Foveated Video

Approach

One interesting aspect of the project is to capture a representation of a remote location with nonuniform resolution. Due to camera and bandwidth limitations, we cannot create a single high-resolution image representing the environment. However, we can allocate resources on a global and local scale to direct the areas of high-resolution. While one camera with a wide field of view captures the macroview of the environment, one or more cameras with a smaller field of view obtain a high-resolution image of portions of the environment. Because these cameras can pan, tilt, and zoom, their foveated vision moves across the environment. In this way, they can concentrate image resolution on objects of interest.

To construct these nonuniform resolution representations, we must merge these overlapping video streams into one conceptual image. The macroview image is used as the basis of the representation, and the microview images are registered into the macroview. Registration will be aided with intrinsic camera calibration and the pan-tilt-zoom parameters of the microcameras. This information will aid in localizing and warping the microviews for a seamless fit in the macroview.

The views from the cameras are transmitted as separate video streams and are merged together at the receiver (lecture location) side. The lecturer normally sees the mactoview of the audience at the remote location, but has the option to zoom in at particular portions of the image and obtain a clearer view of a person asking question, for example. If the user also has control over the motion of the moving cameras, he can zoom in at any part of the image. Otherwise, an attempt to magnify a region where no hi-resolution data is available, will result in a blury picture.

Challenges

A big challenge is determining accurate registration of the microviews within the macroview. Several phenomena can make this difficult. First, the cameras will have different lenses, each imposing a different warp on the objects. Camera calibration will help us remove those effects. Second, the images may have differing brightness due to distinct camera responses. These brightness discontinuities must be smoothed to create a coherent appearance. Finally, the pan-tilt-zoom parameters of each microcamera must be mapped into a global parameter system. In some sense, this is extrinsic camera calibration because we must determine the relationship between all the microcameras and the macrocamera in order to interpret the pan-tilt-zoom parameters.

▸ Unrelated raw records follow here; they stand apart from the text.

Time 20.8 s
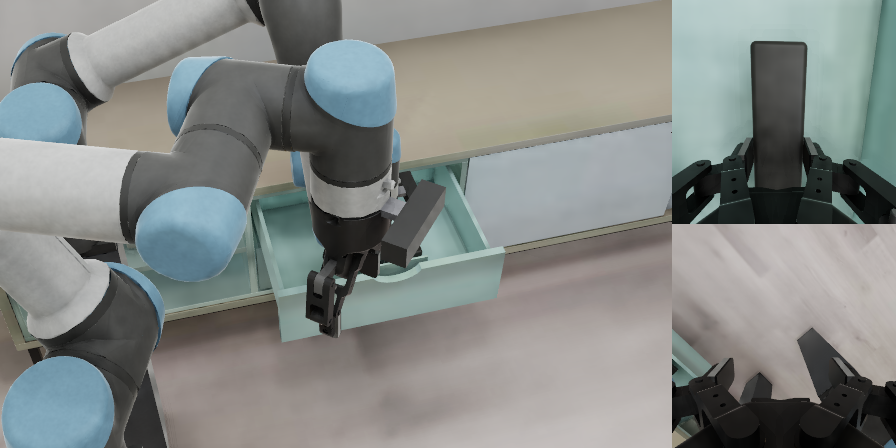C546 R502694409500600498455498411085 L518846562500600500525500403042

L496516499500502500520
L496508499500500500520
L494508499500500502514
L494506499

Merging the video streams from the different cameras also poses some challenges. The integration of the images should be seamless, or at least tolerable by the user. This is especially true for the parts of the picture where there is a transition from hi-res to lo-res video. On the other hand, it might be convenient to be able to spotlight a speaking person whose image is being captured in a hi-res video stream, thereby taking advantage of the resolution difference with the rest of the image. There are probably other choices regarding the user interface that need to be explored. It is concievable that the hi-res images can be cached, i.e., if a portion of the picture was zoomed in at some point, but no changes occure in that region afterwards, then the last hi-res view of that region is still valid. Probably the greatest challenge, is that the process of merging the video streams must be done in real time.